Gelöst? Langdon hatte nicht die leiseste Ahnung, was diese sieben unterschiedlichen Symbole bedeuten könnten, und er war sich sicher, dass sie an keinem Gebäude in der Hauptstadt der USA als Inschrift eingehauen waren … insbesondere nicht auf einem riesigen Stein über einer Treppe.

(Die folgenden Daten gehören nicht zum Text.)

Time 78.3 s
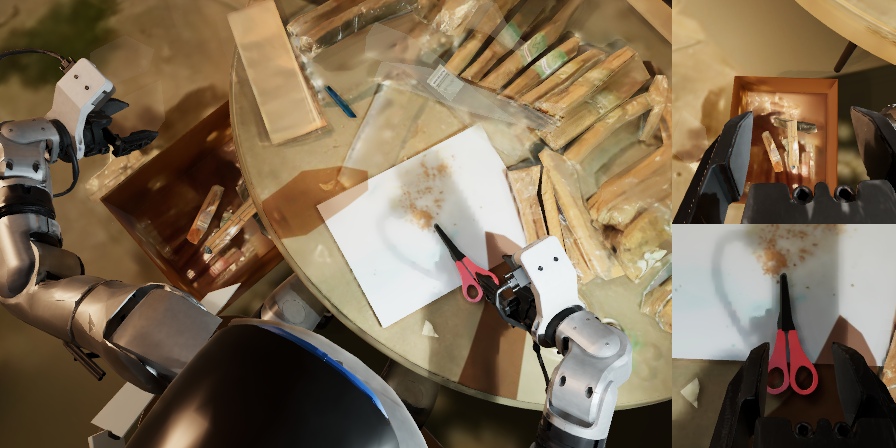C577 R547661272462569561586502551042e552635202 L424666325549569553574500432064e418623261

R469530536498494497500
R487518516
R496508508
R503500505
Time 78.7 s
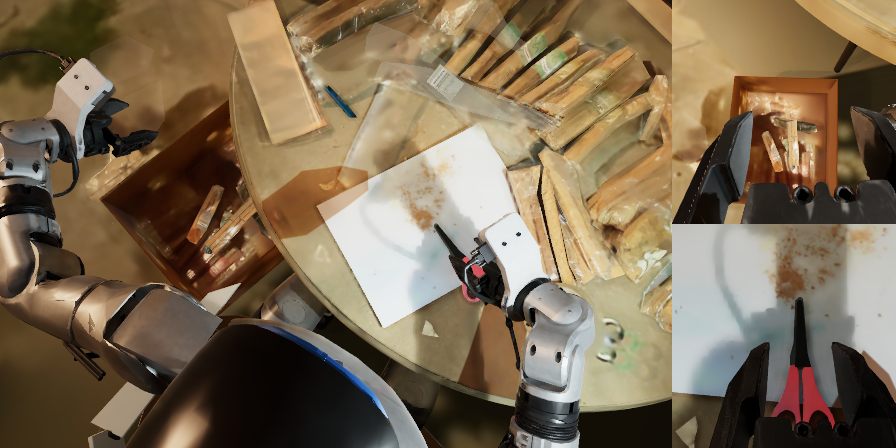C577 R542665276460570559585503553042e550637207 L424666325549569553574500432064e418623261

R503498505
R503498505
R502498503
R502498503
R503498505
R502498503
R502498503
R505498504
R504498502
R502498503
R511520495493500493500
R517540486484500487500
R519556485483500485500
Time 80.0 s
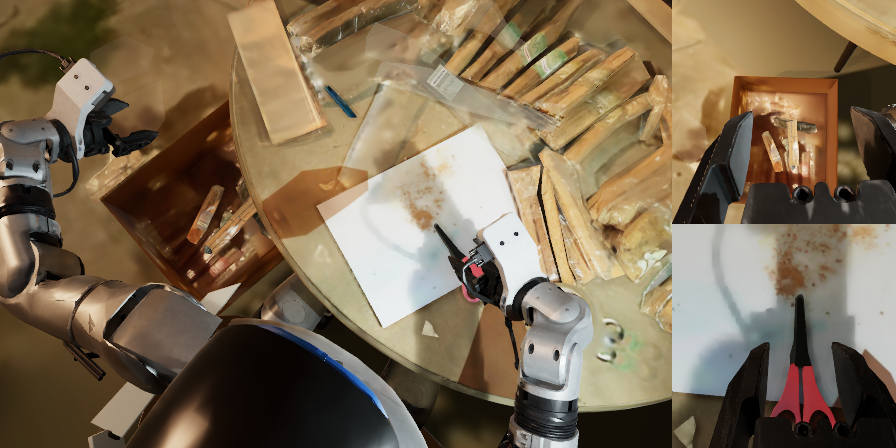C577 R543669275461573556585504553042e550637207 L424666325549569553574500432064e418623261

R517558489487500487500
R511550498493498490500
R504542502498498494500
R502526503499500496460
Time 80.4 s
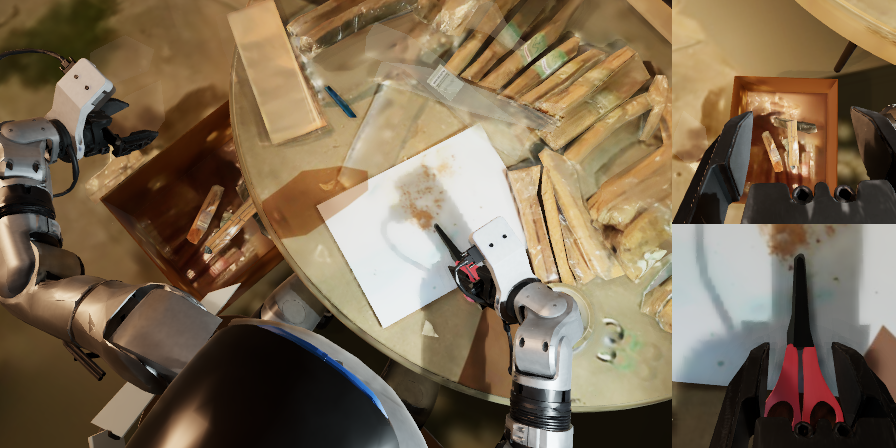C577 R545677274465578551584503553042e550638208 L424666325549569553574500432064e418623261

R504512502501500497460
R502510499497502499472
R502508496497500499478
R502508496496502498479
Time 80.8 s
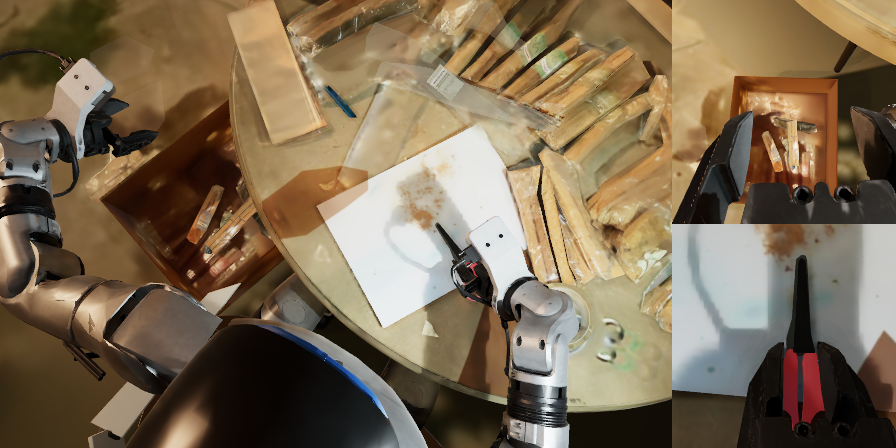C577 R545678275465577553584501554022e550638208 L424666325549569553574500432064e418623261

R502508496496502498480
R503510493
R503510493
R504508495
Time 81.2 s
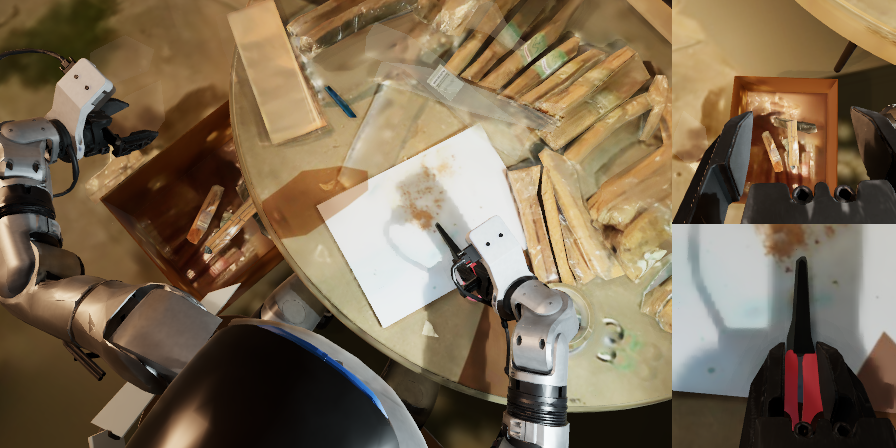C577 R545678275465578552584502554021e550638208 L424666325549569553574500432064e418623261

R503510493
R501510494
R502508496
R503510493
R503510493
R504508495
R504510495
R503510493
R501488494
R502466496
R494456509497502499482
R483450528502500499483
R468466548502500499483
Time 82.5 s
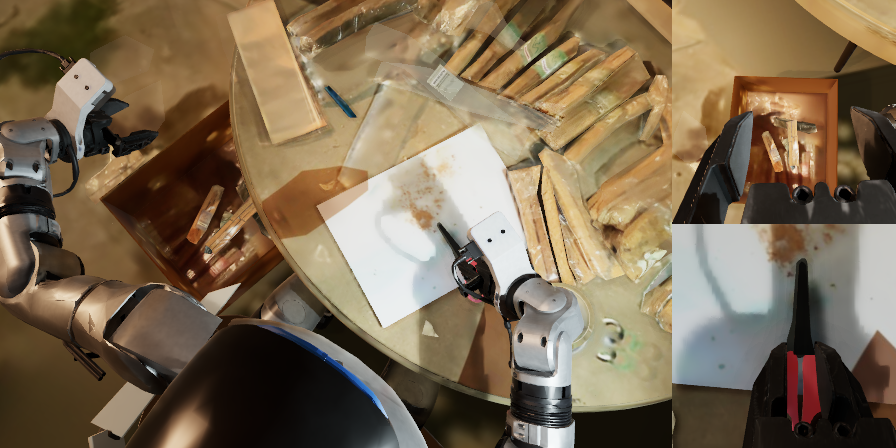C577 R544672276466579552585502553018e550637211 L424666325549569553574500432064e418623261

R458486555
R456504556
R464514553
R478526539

»Peter«, sagte er, »ich sehe kein Licht am Ende dieses Tunnels. Ich weiß von keinem Stein in Washington, der eine solche Botschaft trägt.«
Solomon klopfte ihm auf die Schulter. »Du bist daran vorbeigekommen, mehr als einmal. So wie wir alle. Jedem Blick offenbar und doch allen verborgen, wie bei den Alten Mysterien. Und als ich heute Nacht diese sieben Zeichen sah, erkannte ich plötzlich, dass die Legende wahr ist. Das Verlorene Wort ist tatsächlich in Washington begraben … und tatsächlich auf dem Grund einer langen Treppe unter einem großen Stein mit dieser Inschrift.«
Langdon wusste nicht, was er sagen sollte.

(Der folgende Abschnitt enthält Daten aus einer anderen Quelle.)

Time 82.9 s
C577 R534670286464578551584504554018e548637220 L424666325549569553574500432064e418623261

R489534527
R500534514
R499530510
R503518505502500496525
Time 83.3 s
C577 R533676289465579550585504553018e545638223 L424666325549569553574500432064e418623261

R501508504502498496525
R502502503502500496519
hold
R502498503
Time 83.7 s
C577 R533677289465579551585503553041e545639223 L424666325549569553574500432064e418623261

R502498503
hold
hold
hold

»Robert – ich glaube, heute Nacht hast du dir das Recht verdient, die Wahrheit zu erfahren.«
Langdon starrte Peter an und versuchte zu verarbeiten, was er soeben gehört hatte. »Du willst mir sagen, wo das Verlorene Wort begraben liegt?«
»Nein«, entgegnete Solomon und erhob sich mit einem Lächeln. »Ich werde es dir zeigen.«
Fünf Minuten später gurtete Langdon sich neben Peter Solomon auf dem Rücksitz des Escalade an. Agent Simkins klemmte sich hinters Lenkrad und wollte gerade losfahren, als Inoue Sato über den Parkplatz auf sie zukam.

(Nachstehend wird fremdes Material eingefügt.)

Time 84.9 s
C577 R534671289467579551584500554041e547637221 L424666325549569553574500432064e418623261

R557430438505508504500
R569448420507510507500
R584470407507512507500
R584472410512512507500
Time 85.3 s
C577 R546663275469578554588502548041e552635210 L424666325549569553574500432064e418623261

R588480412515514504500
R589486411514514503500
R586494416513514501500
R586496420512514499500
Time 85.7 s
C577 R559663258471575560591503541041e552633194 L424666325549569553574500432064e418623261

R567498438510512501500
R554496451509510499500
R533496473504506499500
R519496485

»Mr. Solomon?«, sagte Sato und zündete sich noch im Gehen eine Zigarette an. »Ich habe soeben den Anruf getätigt, um den Sie mich gebeten hatten.«
»Und?«, fragte Peter durch das offene Fenster.
»Ich habe dafür gesorgt, dass man sie einlässt. Aber nur kurz.«
»Danke.«
Sato runzelte die Stirn. »Ich muss sagen, es ist ein höchst ungewöhnliches Ansinnen.«
Solomon zuckte nur die Schultern.
Sato beließ es dabei. Sie ging um den Wagen herum und klopfte mit den Fingerknöcheln an Langdons Fenster.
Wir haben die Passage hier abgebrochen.